Based on the principles and numerical experiments of different methods, it is evident that the classical condensation method is not only the most efficient but also achieves moderate results. Furthermore, both Kadlec's method and the closed-form complete method yield the same equation as the classical condensation method but from different theoretical frameworks. This confirms the validity of the expression of HC obtained using the classical condensation method. Although the SH method for HC demonstrates the best performance in gravity field synthesis and regional geoid determination when the indirect effect is ignored, its implementation involves significant costs, and the improvement compared to the classical condensation method is minimal, e.g. sub-mGal improvement for gravity synthesis and sub-cm for geoid.
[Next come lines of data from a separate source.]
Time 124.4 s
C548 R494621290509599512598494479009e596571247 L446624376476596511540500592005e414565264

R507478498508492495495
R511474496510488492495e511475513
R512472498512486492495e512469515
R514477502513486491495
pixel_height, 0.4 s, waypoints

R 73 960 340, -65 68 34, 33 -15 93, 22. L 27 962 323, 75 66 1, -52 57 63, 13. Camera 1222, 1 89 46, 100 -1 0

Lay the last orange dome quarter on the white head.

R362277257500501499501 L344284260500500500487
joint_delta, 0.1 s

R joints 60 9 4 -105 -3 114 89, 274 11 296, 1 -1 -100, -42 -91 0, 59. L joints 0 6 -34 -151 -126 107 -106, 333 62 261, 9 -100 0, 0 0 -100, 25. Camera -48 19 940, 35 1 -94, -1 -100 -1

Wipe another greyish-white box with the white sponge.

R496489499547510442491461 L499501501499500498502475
Considering the indirect effect involved by HC in the restore procedure would slightly improve the results, and the BS method and the closed-form complete method yield the best results using a simple formula. They are much more efficient compared to the SH method. Consequently, the classical condensation method is still sufficient for computing the HC for gravitational attraction in most practical applications. However, it is advisable to consider the SH method when sub-mGal-level accuracy is required for gravity synthesis.